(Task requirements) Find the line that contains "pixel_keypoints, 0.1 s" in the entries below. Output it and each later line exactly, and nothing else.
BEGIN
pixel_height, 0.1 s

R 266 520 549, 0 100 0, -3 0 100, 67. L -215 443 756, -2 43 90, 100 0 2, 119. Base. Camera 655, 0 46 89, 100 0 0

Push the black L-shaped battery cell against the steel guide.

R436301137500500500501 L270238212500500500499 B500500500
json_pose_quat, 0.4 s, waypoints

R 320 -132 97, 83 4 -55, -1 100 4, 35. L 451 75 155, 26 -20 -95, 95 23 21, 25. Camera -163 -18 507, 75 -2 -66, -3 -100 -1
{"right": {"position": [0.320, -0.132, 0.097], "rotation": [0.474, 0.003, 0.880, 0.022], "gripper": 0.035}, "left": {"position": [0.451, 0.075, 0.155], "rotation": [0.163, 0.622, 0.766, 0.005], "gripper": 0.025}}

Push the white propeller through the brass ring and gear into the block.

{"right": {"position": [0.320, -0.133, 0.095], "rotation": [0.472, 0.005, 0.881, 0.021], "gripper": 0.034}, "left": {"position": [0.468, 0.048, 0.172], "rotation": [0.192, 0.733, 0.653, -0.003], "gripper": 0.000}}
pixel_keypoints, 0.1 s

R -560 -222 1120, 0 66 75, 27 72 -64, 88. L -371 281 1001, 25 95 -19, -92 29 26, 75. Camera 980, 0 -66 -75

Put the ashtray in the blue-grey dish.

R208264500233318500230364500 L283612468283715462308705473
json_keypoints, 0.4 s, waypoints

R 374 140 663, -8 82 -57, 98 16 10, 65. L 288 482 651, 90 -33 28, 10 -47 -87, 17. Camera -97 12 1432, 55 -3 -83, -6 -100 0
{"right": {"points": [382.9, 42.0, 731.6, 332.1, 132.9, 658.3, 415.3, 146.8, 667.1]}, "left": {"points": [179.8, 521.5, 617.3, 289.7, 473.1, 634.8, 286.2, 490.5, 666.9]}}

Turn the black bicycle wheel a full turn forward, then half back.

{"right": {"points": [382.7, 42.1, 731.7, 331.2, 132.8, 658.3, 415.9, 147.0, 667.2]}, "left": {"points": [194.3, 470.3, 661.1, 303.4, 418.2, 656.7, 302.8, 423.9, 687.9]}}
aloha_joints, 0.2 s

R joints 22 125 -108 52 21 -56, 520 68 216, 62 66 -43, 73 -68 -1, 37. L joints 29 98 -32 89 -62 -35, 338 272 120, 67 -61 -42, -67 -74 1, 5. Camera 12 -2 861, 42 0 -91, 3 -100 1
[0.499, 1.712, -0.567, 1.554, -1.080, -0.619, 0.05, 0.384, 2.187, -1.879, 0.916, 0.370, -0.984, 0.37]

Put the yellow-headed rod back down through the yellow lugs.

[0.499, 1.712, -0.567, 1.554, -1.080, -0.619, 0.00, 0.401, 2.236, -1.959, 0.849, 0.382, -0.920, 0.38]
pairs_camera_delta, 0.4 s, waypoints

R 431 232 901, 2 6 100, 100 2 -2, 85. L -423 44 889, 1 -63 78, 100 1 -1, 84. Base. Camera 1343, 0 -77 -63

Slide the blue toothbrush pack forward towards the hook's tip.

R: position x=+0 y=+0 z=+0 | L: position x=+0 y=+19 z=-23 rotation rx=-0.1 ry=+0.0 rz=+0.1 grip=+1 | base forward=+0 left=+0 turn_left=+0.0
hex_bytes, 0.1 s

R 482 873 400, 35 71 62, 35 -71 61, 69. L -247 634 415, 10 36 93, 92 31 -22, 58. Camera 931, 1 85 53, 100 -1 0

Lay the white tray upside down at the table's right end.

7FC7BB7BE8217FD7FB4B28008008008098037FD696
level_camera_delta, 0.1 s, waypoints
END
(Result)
pixel_keypoints, 0.1 s

R -560 -222 1120, 0 66 75, 27 72 -64, 88. L -371 281 1001, 25 95 -19, -92 29 26, 75. Camera 980, 0 -66 -75

Put the ashtray in the blue-grey dish.

R208264500233318500230364500 L283612468283715462308705473
json_keypoints, 0.4 s, waypoints

R 374 140 663, -8 82 -57, 98 16 10, 65. L 288 482 651, 90 -33 28, 10 -47 -87, 17. Camera -97 12 1432, 55 -3 -83, -6 -100 0
{"right": {"points": [382.9, 42.0, 731.6, 332.1, 132.9, 658.3, 415.3, 146.8, 667.1]}, "left": {"points": [179.8, 521.5, 617.3, 289.7, 473.1, 634.8, 286.2, 490.5, 666.9]}}

Turn the black bicycle wheel a full turn forward, then half back.

{"right": {"points": [382.7, 42.1, 731.7, 331.2, 132.8, 658.3, 415.9, 147.0, 667.2]}, "left": {"points": [194.3, 470.3, 661.1, 303.4, 418.2, 656.7, 302.8, 423.9, 687.9]}}
aloha_joints, 0.2 s

R joints 22 125 -108 52 21 -56, 520 68 216, 62 66 -43, 73 -68 -1, 37. L joints 29 98 -32 89 -62 -35, 338 272 120, 67 -61 -42, -67 -74 1, 5. Camera 12 -2 861, 42 0 -91, 3 -100 1
[0.499, 1.712, -0.567, 1.554, -1.080, -0.619, 0.05, 0.384, 2.187, -1.879, 0.916, 0.370, -0.984, 0.37]

Put the yellow-headed rod back down through the yellow lugs.

[0.499, 1.712, -0.567, 1.554, -1.080, -0.619, 0.00, 0.401, 2.236, -1.959, 0.849, 0.382, -0.920, 0.38]
pairs_camera_delta, 0.4 s, waypoints

R 431 232 901, 2 6 100, 100 2 -2, 85. L -423 44 889, 1 -63 78, 100 1 -1, 84. Base. Camera 1343, 0 -77 -63

Slide the blue toothbrush pack forward towards the hook's tip.

R: position x=+0 y=+0 z=+0 | L: position x=+0 y=+19 z=-23 rotation rx=-0.1 ry=+0.0 rz=+0.1 grip=+1 | base forward=+0 left=+0 turn_left=+0.0
hex_bytes, 0.1 s

R 482 873 400, 35 71 62, 35 -71 61, 69. L -247 634 415, 10 36 93, 92 31 -22, 58. Camera 931, 1 85 53, 100 -1 0

Lay the white tray upside down at the table's right end.

7FC7BB7BE8217FD7FB4B28008008008098037FD696
level_camera_delta, 0.1 s, waypoints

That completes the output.